After a quarter of growth, both the model and ecosystem have reached new heights.
Looking back, the piece I wrote last September, Everyone Can Code: Vibe Coding and Problem Scale, remains accurate.
Of course, during these three months, I’ve been even more into vibe coding than before. Now, let’s talk about some new insights.
No Silver Bullet
Most problems don’t have a standard solution—software engineering is all about trade-offs.
AI already possesses the domain knowledge needed for making decisions, but it still can’t make decisions for you. Even if every relevant factor is fed into its context, not everything can be quantified (and AI doesn’t necessarily help quantify them correctly).
However, AI can offer options and explain their rationale, making decision-making much easier.
The Doom of Junior Engineers
Pure junior programmers will become like textile workers—meaning they’ll no longer exist in the future.
You might ask, if there are no junior engineers, how does one grow into a senior?
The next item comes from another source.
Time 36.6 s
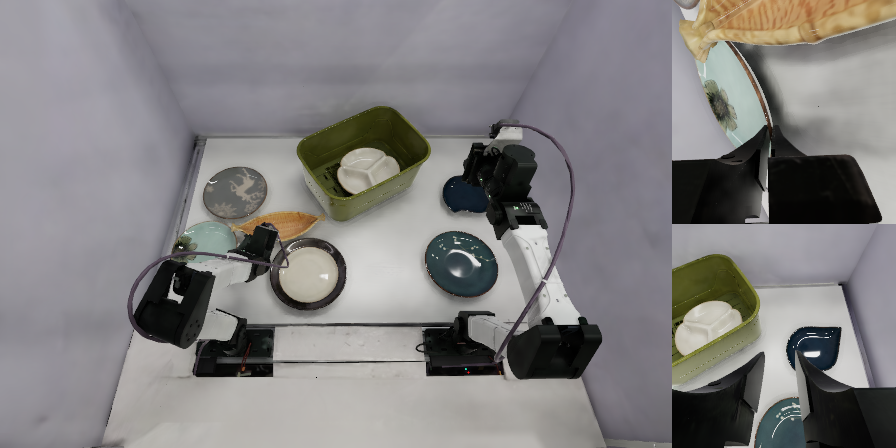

Don’t worry; we won’t need senior programmers either. Just as modern textile factories don’t need senior textile workers, their engineers didn’t come from sewing lines.
Although junior programmers will disappear, a new paradigm will emerge. Those who can master it will still be in demand. The core skill will shift from translating requirements into code to defining acceptance criteria and deep problem correction.
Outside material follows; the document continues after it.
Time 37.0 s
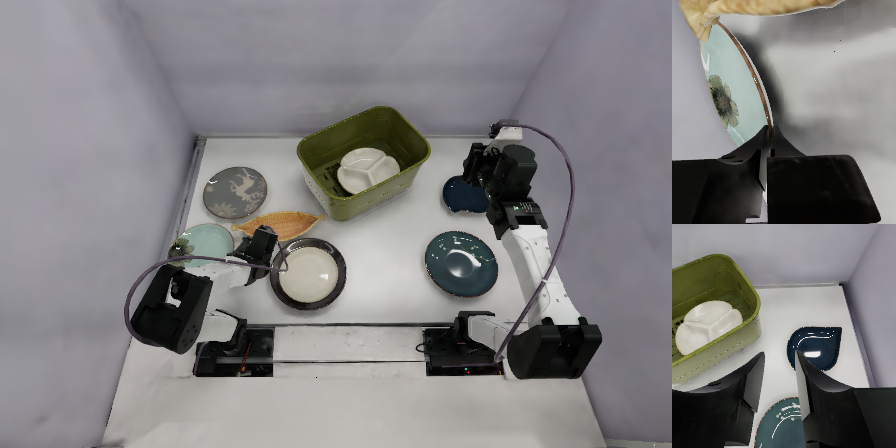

Of course, a factory won’t have many senior technicians—certainly not as many as the former textile workers.
A Heavy Sword Has No Edge; True Skill Appears Effortless
After using Codex (gpt‑5.2‑high, without the ‑codex suffix) and Claude Code (Opus 4.5) side by side, I found that a truly strong base model stands out.
Even though Claude Code crushes Codex in features and experience, Codex manages to catch bugs that Claude Code misses, and it often spots root causes that Claude Code overlooks.
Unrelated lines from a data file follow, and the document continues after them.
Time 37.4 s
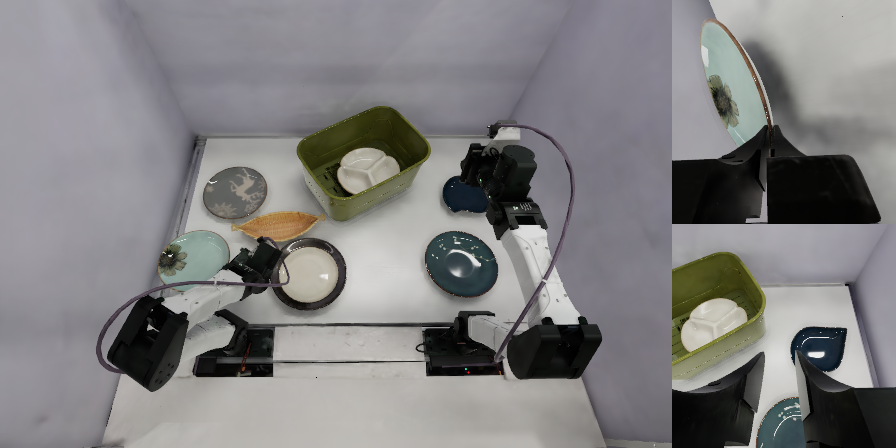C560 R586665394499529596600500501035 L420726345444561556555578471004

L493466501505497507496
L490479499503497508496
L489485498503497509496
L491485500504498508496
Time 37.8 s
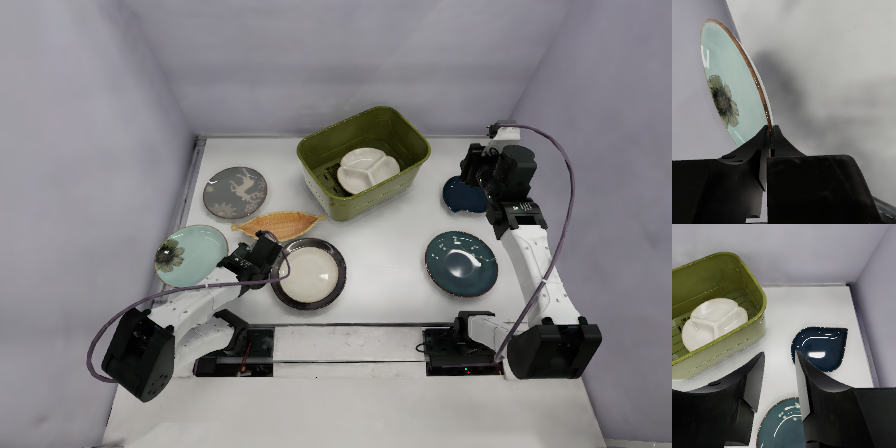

In a duel where both models review the same piece of code, Codex almost always finds flaws in Claude Code’s review, while Claude Code gives Codex’s review a flawless pass.
It’s the same in daily development—Claude Code tends to be lazy and superficial, while Codex thinks several layers deeper.
The only three drawbacks of Codex: too slow, poor front‑end/UI domain knowledge, and bad aesthetics.
Debugging Becomes Interrogation
When code grows complex enough—and is AI‑generated—I often treat Codex like a suspect. As I review diffs, I ask: “Are you sure you handled concurrency here?” / “What happens if the API returns null?” / “Explain why you used this library instead of that one.”
And so, I’ve shifted from mechanic to prosecutor.
Rather than fixing issues directly, I now press the AI through intense logical questioning, forcing it to expose gaps in reasoning. Perhaps that’s why slow‑thinking models like Codex are irreplaceable in reviews—they can withstand interrogation better.
Beyond Coding
Ever since Claude Code was released, I’ve used it for tasks like organizing computer files—reading PDF contents, then batch‑renaming files based on what’s inside.
It felt a bit like a low‑budget Jarvis 😄 after all, this world too is a kind of runtime.
Later, I realized that Anthropic’s Agent SDK depends on Claude Code as its runtime. Is that paradoxical? Not necessarily.
So I suspect that the Coding Agent might actually be the early form of a General Agent, already validated by Anthropic—and worth exploring:
Code will shift from being a product of human logic to becoming middleware that controls the world.
We’ll no longer write programs for computers to execute, but write requirements for AI to generate code that acts upon the world.
AI‑Oriented vs Human‑Oriented
Now that Agents are first‑class citizens, the endpoint of software delivery is no longer just the human user—it’s also the agent user.
Previously, product managers cared about polished UI and smooth interaction. But those design choices—made to reduce human cognitive load—are now obstacles for Agents.
After all, when your user is an AI that can process tens of thousands of tokens per second, it doesn’t need CSS; it needs precise JSON and deterministic logic.
We may soon need a whole range of services for Agents.